LED Drivers: In addition to driving LEDs, the 2N3904 can also be used as a driver. A graphical display, status indicators, and dynamic lighting systems can all benefit from this technique. It provides visual feedback and illumination in a wide range of applications by ensuring LEDs operate efficiently and reliably.

Oscillators and Timers

RC Oscillators: RC oscillators (resistor-capacitor) can be made with the 2N3904 to generate periodic waveforms. For digital circuits, oscillators produce clock signals; for audio applications, tones; for control applications, timing signals. Electronic systems require accurate timing and synchronization, so the transistor's stable performance is crucial.

Multivibrators: The 2N3904 is used in multivibrator circuits to generate square waves. In digital electronics, circuits like this are necessary for controlling pulse width modulation (PWM), generating waveforms, and generating timing signals. These oscillator applications benefit from the 2N3904's rapid and consistent switching ability.

Sensor Interfacing

Temperature Sensors: By amplifying voltage changes related to temperature variations, the 2N3904 interfaces with temperature sensors.

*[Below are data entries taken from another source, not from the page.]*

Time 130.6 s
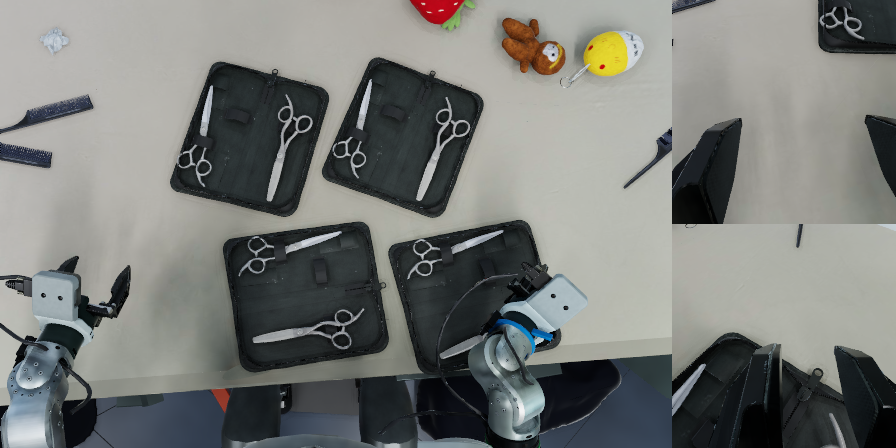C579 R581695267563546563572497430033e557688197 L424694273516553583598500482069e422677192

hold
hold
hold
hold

Analog-to-digital converters (ADCs) or other monitoring systems can then process this amplified signal accurately. HVAC systems, industrial processes, and consumer electronics use this application to monitor and control temperature.

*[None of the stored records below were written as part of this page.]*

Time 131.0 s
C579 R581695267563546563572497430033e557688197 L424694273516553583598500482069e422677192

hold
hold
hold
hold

Light Sensors: It is used to boost all current from a photodiode or light-dependent resistor (LDR) in light-sensing applications. Lights in automatic lighting systems are typically controlled by transistors based on ambient light levels. In homes, offices, and public spaces, the 2N3904 helps to ensure clear, strong light sensor signals.

Wrapping Up

In both amateur and professional electronic projects, the 2N3904 transistor has proven to be a versatile and reliable component. A broad voltage tolerance, low power consumption, and high transition frequency distinguish this device as one of the most versatile and dependable. As a signal amplification, switching, oscillating, and sensor data interface device, the 2N3904 exhibits consistent performance and stability. Due to its compact design, TO-92 continues to be a popular prototyping and production component due to its wide availability and low cost. In general, the 2N3904 continues to provide innovative functionality and drive innovation across a broad range of industries.